KNN classifier results
from sklearn.neighbors import KNeighborsClassifier
knn_classifier = KNeighborsClassifier()
knn_classifier.fit(training_inputs, training_outputs)
knn_predictions = knn_classifier.predict(training_inputs)

Another model which performed well was the Random Forest algorithm (it essentially trains multiple decision-trees and averages their collective decisions together).

Random Forest results
from sklearn.ensemble import RandomForestClassifier
rf_classifier = RandomForestClassifier()
rf_classifier.fit(training_inputs, training_outputs)
rf_predictions = rf_classifier.predict(training_inputs)

What about a feedforward Neural Network? The default shallow network (with a single hidden layer of 100 nodes) performs very poorly! It gets an f1 score of 0.8 for the white class (0) but 0.49 for the blue class (2) and even worse, 0.38, for the red class (1).

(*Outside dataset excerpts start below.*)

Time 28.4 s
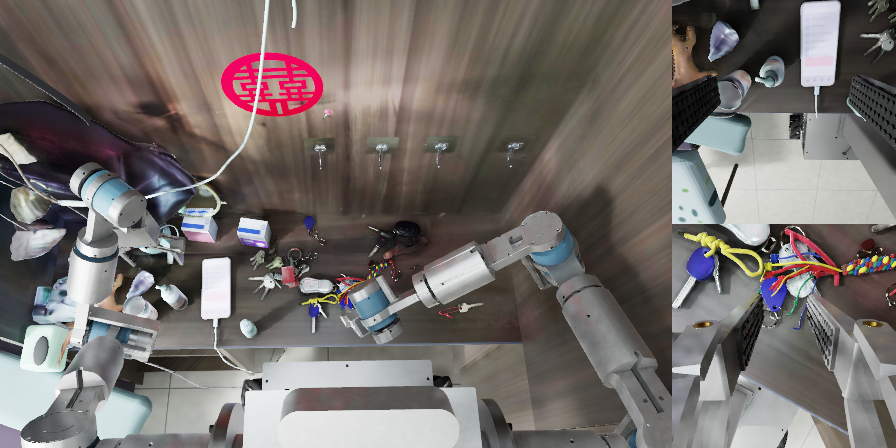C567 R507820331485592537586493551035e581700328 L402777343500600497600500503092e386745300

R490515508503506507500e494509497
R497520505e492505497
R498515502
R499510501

shallow feedforward neural network classifier
from sklearn.neural_network import MLPClassifier
snn_classifier = MLPClassifier()
snn_classifier.fit(training_inputs, training_outputs)
snn_predictions = snn_classifier.predict(training_inputs)

If we use a deep feedforward neural network instead (with 5 hidden layers of 100 nodes each) we get better results, with each class achieving an f1 score above 0.9. However it still isnt as good as the previous two models (achieving perfect f1 scores for each class!)

deep feedforward neural network
dnn_classifier = MLPClassifier(hidden_layer_sizes = [100]*5)
dnn_classifier.fit(training_inputs, training_outputs)
dnn_predictions = dnn_classifier.predict(training_inputs)

Is there something else we can do apart from adding more layers? Let’s take a look at the data!

Unbalanced Data

Our dataset is unbalanced (it has more samples for some classes than others). This can make the classifier biased toward the one or two classes with lost of samples, while dwarfing others that have less (i.e. the classifier learns the classes with more samples better and remains weak on the smaller classes).

Our dataset is unbalanced: it contains more samples for class 0 (white), than it does for class 1 (red) or class 2 (blue)

So we should balance our dataset before training our classifier. There are various methods to do this, including subsampling (taking a smaller yet equal selection of samples from each class), upsampling (taking repeat samples from some classes to increase its numbers), resampling (using an algorithm like SMOTE to augment the dataset with artificial data), etc

subsampling (left), upsampling (centre), resampling using SMOTE (right)
from imblearn.over_sampling import SMOTE
sm = SMOTE()
resampled_training_inputs, resampled_training_outputs_labels = sm.fit_resample(training_inputs, training_outputs_labels)

Ensemble of Binary Classifiers (One-vs-Rest)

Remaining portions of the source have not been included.